Le professeur Karim Boudjemaâ, spécialiste en transplantation hépatique, a insisté sur l’urgence de développer la greffe du foie, expliquant que de nombreux patients nécessitent une transplantation vitale.
«Certains ont la chance d’être pris en charge, d’autres doivent financer eux-mêmes des greffes à l’étranger, ce qui est extrêmement coûteux et souvent inefficace. Il est indispensable que l’Algérie dispose d’une activité nationale de transplantation sécurisée et accessible», a-t-il déclaré. Il a précisé que le pays dispose des compétences médicales nécessaires, mais que l’absence de moyens organisationnels structurés limite la mise en place d’un programme régulier et sécurisé pour tous les patients.
Instauration de la carte nationale du donneur
Le programme national annoncé par Douagui prévoit la mise en place d’une carte nationale du donneur ainsi qu’un registre des donneurs, permettant de recenser les personnes volontaires et de faciliter l’organisation des greffes.
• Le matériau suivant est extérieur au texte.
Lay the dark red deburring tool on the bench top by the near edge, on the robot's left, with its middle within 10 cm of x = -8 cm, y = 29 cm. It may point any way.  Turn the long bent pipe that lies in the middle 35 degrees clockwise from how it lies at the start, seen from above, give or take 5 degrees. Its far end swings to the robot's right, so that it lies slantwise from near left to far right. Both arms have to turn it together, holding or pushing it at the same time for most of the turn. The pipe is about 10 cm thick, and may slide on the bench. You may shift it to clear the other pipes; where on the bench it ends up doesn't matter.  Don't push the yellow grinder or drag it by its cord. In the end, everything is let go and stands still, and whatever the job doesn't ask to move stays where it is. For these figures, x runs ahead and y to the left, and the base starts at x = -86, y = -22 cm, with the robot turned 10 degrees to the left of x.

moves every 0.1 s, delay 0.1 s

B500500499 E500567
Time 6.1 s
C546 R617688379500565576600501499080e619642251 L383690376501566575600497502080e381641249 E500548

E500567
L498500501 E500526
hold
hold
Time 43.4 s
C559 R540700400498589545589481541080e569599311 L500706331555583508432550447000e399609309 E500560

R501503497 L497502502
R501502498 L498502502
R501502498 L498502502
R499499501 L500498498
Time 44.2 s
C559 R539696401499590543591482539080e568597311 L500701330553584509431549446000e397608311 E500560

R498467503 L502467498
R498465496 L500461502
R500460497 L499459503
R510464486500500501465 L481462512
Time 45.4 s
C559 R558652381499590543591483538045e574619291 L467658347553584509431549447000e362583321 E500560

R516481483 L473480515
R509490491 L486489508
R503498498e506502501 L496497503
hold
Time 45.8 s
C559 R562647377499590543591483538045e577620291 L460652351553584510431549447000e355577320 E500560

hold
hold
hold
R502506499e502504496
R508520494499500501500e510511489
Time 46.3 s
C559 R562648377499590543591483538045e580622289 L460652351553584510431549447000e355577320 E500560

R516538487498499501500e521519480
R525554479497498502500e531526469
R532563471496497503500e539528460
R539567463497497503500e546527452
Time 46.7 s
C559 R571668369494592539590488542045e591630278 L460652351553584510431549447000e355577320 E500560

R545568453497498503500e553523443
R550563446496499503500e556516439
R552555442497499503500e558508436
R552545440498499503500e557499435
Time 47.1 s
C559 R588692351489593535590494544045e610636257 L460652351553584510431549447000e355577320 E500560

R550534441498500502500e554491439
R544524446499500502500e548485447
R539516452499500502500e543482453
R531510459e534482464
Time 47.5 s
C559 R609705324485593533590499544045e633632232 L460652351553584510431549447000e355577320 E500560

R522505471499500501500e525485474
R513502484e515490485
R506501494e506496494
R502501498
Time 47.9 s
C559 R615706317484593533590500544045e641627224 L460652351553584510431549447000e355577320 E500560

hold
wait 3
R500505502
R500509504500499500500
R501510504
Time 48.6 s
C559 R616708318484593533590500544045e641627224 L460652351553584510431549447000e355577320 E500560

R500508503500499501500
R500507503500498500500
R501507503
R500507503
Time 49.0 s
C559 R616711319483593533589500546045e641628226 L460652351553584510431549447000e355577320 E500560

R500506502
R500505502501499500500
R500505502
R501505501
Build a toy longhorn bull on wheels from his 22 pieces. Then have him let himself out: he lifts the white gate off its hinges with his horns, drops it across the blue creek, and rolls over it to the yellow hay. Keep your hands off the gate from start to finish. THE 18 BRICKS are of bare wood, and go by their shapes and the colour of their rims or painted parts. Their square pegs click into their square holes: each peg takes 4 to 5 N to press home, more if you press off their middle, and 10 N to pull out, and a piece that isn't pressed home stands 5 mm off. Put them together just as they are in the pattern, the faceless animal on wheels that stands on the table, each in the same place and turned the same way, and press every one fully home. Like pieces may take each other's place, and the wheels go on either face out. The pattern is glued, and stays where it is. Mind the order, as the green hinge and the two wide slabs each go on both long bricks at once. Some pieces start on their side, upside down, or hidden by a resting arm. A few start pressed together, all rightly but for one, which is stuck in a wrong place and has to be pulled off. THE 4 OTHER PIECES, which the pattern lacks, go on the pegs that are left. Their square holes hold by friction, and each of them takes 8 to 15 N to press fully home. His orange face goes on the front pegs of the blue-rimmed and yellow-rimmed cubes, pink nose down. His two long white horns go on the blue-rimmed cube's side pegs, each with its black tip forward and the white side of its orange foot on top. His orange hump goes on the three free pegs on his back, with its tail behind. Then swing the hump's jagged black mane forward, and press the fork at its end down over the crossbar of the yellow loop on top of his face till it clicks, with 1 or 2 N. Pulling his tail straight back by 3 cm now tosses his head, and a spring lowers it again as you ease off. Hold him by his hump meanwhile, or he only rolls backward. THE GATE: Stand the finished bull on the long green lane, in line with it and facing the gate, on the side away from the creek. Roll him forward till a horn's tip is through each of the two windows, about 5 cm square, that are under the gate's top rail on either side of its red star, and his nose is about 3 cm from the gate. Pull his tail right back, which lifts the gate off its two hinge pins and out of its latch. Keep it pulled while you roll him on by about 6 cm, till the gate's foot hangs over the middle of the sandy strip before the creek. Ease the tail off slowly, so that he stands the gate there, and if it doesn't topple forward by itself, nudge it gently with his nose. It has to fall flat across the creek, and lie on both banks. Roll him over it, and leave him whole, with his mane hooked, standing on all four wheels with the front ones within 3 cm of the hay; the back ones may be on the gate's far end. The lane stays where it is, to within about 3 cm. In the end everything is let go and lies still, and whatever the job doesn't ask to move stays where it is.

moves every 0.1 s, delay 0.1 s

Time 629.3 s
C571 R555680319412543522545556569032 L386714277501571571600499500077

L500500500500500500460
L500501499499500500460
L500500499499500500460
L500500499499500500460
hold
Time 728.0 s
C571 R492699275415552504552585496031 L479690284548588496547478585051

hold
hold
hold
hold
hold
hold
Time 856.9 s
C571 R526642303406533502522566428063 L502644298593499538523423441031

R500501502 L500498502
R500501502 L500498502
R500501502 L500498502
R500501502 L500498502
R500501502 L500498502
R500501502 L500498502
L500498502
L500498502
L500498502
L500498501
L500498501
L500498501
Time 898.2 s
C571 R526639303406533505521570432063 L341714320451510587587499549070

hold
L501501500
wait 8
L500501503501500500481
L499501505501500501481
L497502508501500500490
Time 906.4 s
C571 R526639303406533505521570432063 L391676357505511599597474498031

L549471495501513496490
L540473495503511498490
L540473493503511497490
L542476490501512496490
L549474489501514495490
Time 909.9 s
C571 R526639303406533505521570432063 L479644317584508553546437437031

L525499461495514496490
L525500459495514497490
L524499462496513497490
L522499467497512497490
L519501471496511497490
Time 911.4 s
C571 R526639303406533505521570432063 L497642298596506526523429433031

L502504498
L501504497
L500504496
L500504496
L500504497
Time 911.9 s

Il vise également à renforcer les prérogatives de l’Agence nationale de greffe d’organes, tant en termes de ressources humaines que matérielles, afin qu’elle puisse assurer pleinement la mise en œuvre du plan national.
Le projet inclut la création de trois pôles hospitaliers spécialisés pour la greffe, ainsi que des campagnes de sensibilisation et de conscientisation auprès des citoyens pour promouvoir la culture du don d’organes et encourager les familles à participer à ce geste vital.
Progrès en greffes de moelle osseuse, hépatique et cornée
Cette journée parlementaire a également permis de présenter les avancées dans plusieurs domaines : la greffe de moelle osseuse, la greffe hépatique et la greffe de cornée, mettant en lumière les compétences locales, tout en soulignant le besoin urgent de moyens organisationnels adaptés.
Le professeur Ahmed Nacer Redouane a exposé les progrès réalisés dans la greffe de cellules souches hématopoïétiques, tandis que la professeure Nassima Benmerzouga Mahfoudi a présenté l’état des lieux et les perspectives de la greffe de cornée en Algérie.
Pôles hospitaliers régionaux spécialisés
À l’issue de cette rencontre, plusieurs recommandations pratiques ont été formulées pour améliorer le système de greffes en Algérie. Parmi les mesures proposées, la relance de l’Agence nationale de la greffe d’organes figure en bonne place. Il a été suggéré de renforcer ses prérogatives afin d’optimiser le processus de gestion des dons et des greffes à l’échelle nationale.
Une autre recommandation importante concerne la création de pôles hospitaliers régionaux spécialisés dans la transplantation, ce qui permettrait de mieux répartir les ressources et d’améliorer l’accessibilité aux soins.
Un autre aspect crucial abordé a été la mise en place d’un registre national des donneurs d’organes. Ce registre serait régi par des normes juridiques et éthiques strictes afin d’assurer la transparence et la sécurité dans le processus de don d’organes, tout en respectant les droits des donneurs et des receveurs.
En outre, le développement de la formation médicale spécialisée a été évoqué comme un impératif pour accompagner la croissance de la transplantation d’organes. Des efforts doivent être faits pour améliorer la formation des médecins et des spécialistes afin qu’ils puissent suivre les avancées scientifiques et techniques dans ce domaine.